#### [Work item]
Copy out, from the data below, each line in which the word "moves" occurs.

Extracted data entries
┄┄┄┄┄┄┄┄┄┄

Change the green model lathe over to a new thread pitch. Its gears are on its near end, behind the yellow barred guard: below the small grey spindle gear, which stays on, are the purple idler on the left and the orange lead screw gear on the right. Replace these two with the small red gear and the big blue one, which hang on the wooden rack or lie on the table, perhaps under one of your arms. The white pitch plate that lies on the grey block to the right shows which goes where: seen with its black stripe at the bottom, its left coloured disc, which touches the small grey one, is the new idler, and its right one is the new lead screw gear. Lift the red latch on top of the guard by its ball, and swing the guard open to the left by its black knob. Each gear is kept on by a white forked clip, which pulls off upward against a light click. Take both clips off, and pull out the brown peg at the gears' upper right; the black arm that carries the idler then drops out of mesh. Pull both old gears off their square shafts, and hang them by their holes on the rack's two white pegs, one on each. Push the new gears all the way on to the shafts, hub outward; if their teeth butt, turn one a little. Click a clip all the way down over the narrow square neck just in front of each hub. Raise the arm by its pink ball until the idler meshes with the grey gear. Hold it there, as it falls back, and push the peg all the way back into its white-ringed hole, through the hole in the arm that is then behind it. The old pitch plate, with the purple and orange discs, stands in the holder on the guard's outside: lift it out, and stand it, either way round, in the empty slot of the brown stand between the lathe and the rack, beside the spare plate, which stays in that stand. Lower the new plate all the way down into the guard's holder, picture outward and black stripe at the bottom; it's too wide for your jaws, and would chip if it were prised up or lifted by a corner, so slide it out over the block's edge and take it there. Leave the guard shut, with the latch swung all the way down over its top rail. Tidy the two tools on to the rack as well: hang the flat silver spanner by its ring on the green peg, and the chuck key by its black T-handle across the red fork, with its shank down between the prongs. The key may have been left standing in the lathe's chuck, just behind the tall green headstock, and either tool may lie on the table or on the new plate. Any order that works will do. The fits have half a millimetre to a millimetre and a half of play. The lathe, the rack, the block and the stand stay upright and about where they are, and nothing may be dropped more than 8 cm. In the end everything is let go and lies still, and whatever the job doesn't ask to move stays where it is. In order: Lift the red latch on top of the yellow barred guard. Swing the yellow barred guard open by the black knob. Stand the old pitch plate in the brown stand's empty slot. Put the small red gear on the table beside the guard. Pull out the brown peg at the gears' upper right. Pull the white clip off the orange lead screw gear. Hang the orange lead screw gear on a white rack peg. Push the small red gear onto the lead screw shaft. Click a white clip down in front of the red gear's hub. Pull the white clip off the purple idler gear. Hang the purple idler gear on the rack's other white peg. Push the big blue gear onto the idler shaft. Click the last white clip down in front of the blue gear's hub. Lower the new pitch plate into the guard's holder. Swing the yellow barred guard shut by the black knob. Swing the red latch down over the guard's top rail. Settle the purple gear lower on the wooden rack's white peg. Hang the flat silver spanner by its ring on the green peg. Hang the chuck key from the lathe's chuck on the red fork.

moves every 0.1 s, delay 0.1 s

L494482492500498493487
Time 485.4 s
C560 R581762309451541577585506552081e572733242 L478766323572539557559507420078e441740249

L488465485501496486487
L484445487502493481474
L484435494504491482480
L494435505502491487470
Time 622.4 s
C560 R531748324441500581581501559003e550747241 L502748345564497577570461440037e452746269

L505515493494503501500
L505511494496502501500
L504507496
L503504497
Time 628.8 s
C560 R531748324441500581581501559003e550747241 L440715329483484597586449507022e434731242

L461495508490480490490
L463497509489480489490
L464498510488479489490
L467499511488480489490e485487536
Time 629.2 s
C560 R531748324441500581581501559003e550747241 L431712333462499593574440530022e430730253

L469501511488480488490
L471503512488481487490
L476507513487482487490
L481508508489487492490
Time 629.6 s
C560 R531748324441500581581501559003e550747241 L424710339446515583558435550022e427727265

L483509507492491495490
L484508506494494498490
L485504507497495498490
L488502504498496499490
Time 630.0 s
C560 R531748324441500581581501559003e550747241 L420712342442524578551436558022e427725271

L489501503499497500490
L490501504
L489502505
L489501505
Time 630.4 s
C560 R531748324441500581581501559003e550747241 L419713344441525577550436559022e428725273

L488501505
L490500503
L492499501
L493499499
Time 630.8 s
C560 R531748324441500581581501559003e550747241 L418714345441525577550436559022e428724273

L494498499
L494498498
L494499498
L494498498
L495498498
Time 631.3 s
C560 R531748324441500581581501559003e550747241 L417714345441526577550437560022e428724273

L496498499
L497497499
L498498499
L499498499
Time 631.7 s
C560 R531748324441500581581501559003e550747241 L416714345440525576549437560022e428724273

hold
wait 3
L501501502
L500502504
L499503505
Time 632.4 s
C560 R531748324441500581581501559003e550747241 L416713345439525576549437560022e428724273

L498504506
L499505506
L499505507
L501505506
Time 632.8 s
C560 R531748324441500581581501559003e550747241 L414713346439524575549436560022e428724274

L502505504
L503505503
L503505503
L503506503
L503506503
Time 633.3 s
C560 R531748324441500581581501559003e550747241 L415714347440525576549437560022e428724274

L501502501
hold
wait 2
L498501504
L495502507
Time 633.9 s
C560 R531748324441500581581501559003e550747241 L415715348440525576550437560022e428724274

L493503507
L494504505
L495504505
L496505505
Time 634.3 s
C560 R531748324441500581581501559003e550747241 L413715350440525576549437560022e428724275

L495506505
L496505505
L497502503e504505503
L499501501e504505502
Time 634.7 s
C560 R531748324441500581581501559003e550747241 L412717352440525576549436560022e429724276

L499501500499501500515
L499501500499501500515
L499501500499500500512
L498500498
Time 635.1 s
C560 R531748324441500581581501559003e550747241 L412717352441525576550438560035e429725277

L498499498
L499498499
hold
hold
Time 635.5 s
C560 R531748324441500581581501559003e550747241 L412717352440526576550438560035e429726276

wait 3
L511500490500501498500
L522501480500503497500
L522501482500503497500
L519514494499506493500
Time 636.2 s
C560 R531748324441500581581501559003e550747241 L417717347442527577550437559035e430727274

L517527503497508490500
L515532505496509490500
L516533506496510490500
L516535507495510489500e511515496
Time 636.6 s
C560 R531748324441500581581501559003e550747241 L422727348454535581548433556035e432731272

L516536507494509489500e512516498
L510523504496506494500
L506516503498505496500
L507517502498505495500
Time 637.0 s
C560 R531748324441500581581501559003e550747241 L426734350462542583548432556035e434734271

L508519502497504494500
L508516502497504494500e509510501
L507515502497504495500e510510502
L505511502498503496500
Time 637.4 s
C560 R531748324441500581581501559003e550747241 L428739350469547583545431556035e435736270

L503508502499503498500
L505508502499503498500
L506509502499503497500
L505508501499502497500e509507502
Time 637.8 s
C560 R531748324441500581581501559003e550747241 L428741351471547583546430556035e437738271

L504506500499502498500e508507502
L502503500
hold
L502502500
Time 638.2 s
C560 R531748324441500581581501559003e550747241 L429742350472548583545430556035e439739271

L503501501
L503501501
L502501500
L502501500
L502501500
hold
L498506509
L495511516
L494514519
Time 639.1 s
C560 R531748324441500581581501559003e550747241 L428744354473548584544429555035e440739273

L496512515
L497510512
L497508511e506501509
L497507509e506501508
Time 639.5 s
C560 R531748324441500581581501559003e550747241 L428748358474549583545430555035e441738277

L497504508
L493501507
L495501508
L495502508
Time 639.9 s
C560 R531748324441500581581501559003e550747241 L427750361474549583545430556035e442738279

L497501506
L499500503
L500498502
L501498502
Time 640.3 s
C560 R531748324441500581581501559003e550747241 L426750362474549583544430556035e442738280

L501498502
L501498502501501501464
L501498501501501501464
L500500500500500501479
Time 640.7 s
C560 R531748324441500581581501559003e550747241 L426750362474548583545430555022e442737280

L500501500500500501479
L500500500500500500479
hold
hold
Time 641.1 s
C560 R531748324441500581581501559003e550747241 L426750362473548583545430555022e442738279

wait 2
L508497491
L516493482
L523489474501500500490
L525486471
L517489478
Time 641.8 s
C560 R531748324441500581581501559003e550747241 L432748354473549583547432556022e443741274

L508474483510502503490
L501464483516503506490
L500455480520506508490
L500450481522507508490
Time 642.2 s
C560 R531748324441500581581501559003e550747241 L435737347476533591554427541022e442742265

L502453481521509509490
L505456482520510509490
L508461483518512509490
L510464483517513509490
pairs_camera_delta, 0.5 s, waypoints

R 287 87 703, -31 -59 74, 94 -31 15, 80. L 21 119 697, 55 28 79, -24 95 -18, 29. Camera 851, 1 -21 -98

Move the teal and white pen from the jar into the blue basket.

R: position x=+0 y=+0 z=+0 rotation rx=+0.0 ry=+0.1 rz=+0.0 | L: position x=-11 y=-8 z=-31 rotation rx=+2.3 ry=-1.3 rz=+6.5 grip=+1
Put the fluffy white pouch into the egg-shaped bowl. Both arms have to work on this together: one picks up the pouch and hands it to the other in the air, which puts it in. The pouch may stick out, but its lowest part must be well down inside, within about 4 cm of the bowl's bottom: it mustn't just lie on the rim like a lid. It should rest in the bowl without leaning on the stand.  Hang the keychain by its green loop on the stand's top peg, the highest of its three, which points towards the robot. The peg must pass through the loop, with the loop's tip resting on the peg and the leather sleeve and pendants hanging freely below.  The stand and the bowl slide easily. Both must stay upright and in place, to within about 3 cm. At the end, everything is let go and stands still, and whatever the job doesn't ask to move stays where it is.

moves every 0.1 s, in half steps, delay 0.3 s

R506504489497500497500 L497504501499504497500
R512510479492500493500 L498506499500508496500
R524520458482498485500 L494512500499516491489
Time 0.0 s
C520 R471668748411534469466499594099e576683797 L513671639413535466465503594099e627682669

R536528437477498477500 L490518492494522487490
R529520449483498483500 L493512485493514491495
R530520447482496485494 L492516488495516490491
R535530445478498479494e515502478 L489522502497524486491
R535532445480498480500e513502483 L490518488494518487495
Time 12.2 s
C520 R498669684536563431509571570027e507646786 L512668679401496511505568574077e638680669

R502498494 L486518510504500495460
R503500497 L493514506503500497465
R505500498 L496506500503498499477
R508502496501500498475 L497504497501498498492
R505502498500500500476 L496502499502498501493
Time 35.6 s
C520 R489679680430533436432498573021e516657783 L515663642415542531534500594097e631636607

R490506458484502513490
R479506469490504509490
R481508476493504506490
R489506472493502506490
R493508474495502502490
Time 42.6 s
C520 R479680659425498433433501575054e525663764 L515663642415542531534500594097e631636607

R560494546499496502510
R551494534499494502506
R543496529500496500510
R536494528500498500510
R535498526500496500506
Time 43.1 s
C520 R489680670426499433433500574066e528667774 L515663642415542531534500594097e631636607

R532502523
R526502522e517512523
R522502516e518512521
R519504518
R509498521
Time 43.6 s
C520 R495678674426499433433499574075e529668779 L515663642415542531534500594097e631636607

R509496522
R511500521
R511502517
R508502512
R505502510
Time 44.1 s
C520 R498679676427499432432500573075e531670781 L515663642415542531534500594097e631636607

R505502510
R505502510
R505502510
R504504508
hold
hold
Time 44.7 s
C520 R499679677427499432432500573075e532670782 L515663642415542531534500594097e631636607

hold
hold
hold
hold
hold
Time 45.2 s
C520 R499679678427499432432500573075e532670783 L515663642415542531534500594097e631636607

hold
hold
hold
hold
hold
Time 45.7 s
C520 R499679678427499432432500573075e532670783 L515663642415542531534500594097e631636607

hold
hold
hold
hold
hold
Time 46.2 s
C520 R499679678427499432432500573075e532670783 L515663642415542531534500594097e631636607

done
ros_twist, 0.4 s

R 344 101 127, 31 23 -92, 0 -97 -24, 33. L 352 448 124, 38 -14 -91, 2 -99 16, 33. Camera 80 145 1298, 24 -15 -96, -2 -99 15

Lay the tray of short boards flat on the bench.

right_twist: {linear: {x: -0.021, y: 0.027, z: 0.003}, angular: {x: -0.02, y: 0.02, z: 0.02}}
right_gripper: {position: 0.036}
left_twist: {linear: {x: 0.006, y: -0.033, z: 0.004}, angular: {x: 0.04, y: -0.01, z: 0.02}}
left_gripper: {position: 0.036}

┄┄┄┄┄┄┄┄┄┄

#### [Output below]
moves every 0.1 s, delay 0.1 s
moves every 0.1 s, in half steps, delay 0.3 s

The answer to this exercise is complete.